This is the rare Ninjago mech that actually delivers on the word combiner, because it genuinely splits into four things a kid will play with separately.

The build is fun and the six minifigures are the real prize, especially the villain Nokt. It won't win a shelf beauty contest, but for a nine-year-old who wants to smash robots together, it's hard to beat.

Best for: Ninjago-obsessed kids who want a toy they can rebuild and play-fight with

The full review

What it is

Some LEGO® sets try to be a mech and a display piece and a playset all at once and end up doing none of them well. Zane's Ultra Combiner Mech knows exactly what it is. It's a 1,187 piece robot built to be pulled apart and reassembled, and it takes that combiner idea seriously. The big finished mech breaks down into four honest little models: a dragon with posable legs and wings, a jet with movable engines and a rotating cockpit, a chunky off-road car with four fat wheels and hidden blasters, and a standalone Zane action figure. That's four toys in the box before you even count the minifigures, and every one of them holds together well enough to survive an actual afternoon of play.

The catch

Here's the honest part about the caveats. This set sits in that awkward zone where the play value is high and the display value is only okay. Line it up next to a sleek posed mech and it reads a little boxy and lumpy, because the joints and connection points that make it come apart also make it look busy. It carried a $99.99 price tag at release, and while that's fair for the play on offer, you're mostly paying for the six minifigures, which make up something like 93 percent of the set's total value. The bricks themselves are perfectly nice but nothing a parts collector will get excited about. And if you were eyeing this as something to keep sealed and flip later, skip that plan. The value has already slipped around 20 percent since launch, so this one earns its keep by getting opened and played with.

Who it's for

So who's this actually for? A Ninjago kid, roughly nine and up, who loves the Dragons Rising show and wants a robot they can take apart, rebuild, and crash into things. On that count it's genuinely great, and it's a real step up from the older Ninja Ultra Combo Mech in stability and how solid the final robot feels. If you're an adult builder hunting for a clever display centerpiece or a bag of rare parts, this isn't your set and you'll feel that pretty fast. But as a proper toy that keeps a kid busy for weeks and refuses to fall apart mid battle, it lands. Buy it to play with, not to admire, and you'll be very happy.

The parts story

What the build is actually like, and the pieces worth knowing about.

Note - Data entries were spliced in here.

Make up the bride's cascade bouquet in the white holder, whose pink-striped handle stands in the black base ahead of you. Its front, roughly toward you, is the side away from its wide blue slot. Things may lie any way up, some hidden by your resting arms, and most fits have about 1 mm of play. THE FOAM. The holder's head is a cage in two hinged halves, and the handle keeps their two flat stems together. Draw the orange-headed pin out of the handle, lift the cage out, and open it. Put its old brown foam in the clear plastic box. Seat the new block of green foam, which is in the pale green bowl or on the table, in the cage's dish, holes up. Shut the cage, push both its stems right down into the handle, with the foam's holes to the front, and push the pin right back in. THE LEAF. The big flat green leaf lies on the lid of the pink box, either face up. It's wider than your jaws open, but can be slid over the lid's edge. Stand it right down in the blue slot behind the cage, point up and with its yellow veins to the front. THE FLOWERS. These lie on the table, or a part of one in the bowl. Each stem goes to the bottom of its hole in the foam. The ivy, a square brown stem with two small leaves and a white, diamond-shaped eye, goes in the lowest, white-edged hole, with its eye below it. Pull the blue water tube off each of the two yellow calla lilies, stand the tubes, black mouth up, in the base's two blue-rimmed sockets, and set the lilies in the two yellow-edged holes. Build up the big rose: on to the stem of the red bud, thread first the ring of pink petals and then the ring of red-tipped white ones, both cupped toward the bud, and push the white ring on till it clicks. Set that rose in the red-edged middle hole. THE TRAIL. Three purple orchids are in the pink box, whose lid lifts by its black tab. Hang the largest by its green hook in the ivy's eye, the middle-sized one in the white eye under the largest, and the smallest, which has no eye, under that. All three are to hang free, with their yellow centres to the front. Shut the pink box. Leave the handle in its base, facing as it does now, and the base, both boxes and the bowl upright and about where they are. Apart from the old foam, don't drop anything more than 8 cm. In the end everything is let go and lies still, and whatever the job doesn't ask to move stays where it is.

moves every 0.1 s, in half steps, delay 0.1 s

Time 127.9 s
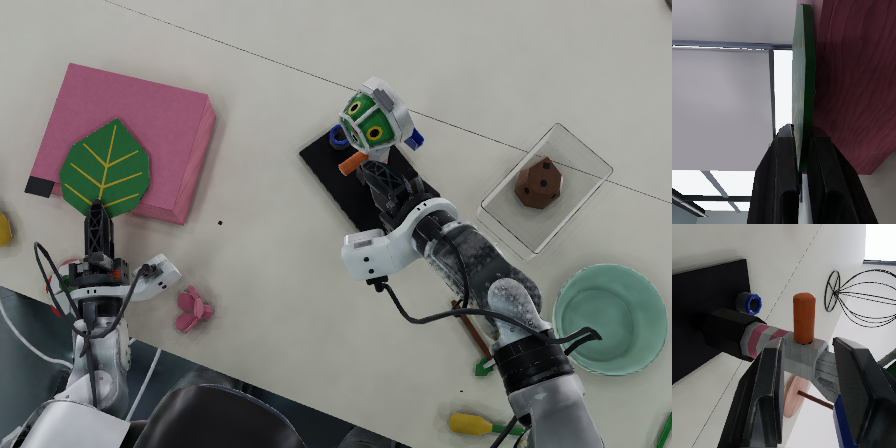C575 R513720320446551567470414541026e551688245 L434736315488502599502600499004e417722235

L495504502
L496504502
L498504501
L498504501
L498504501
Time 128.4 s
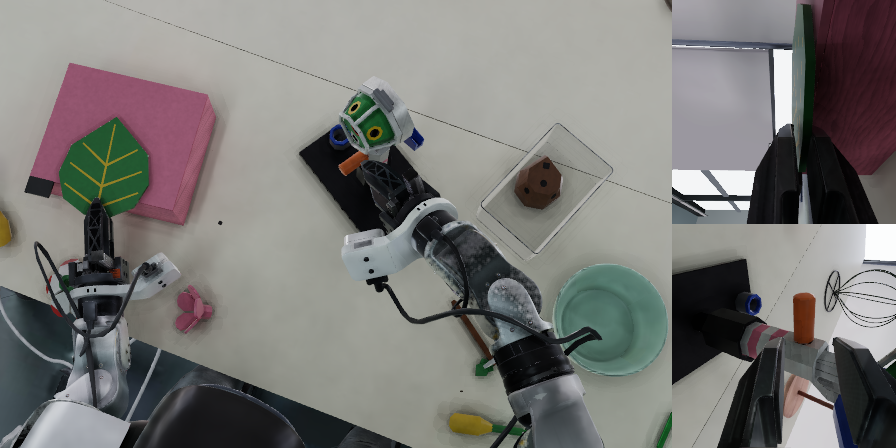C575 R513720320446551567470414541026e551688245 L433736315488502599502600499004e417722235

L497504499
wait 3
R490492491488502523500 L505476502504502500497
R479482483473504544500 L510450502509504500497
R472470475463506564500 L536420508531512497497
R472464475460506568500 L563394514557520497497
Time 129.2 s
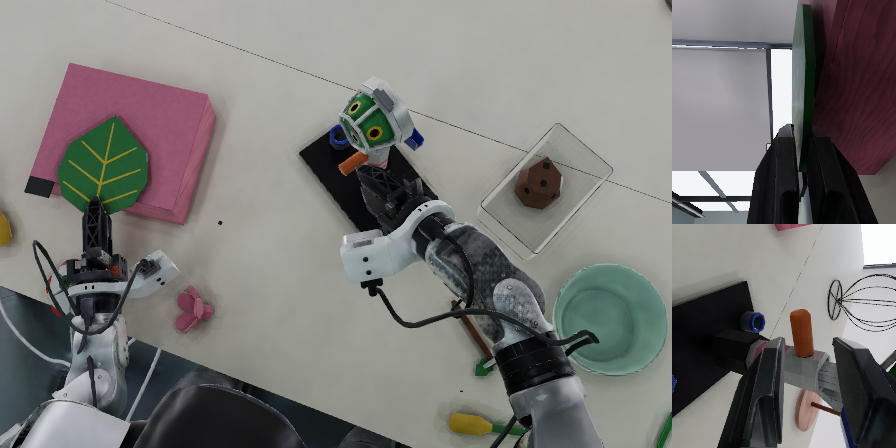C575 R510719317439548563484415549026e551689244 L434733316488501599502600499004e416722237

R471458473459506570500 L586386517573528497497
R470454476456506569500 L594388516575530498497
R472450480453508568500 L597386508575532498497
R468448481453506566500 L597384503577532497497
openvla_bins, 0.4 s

The build breaks into logical sections that mirror the four sub-models, so you build the dragon, then the jet, then the car, and finally assemble them into the big mech. That structure keeps the pacing lively for a younger builder because you get a finished, playable thing every hour or so instead of grinding toward one payoff at the end. There's a decent amount of Technic-style connection work holding the joints and the combining points together, which is what gives the final robot its stability. Nothing here is fiendishly hard, but the way the pieces lock so the mech can split cleanly and snap back together is the genuinely clever bit, and it's a noticeable jump over the older Combo Mech that felt floppier once assembled.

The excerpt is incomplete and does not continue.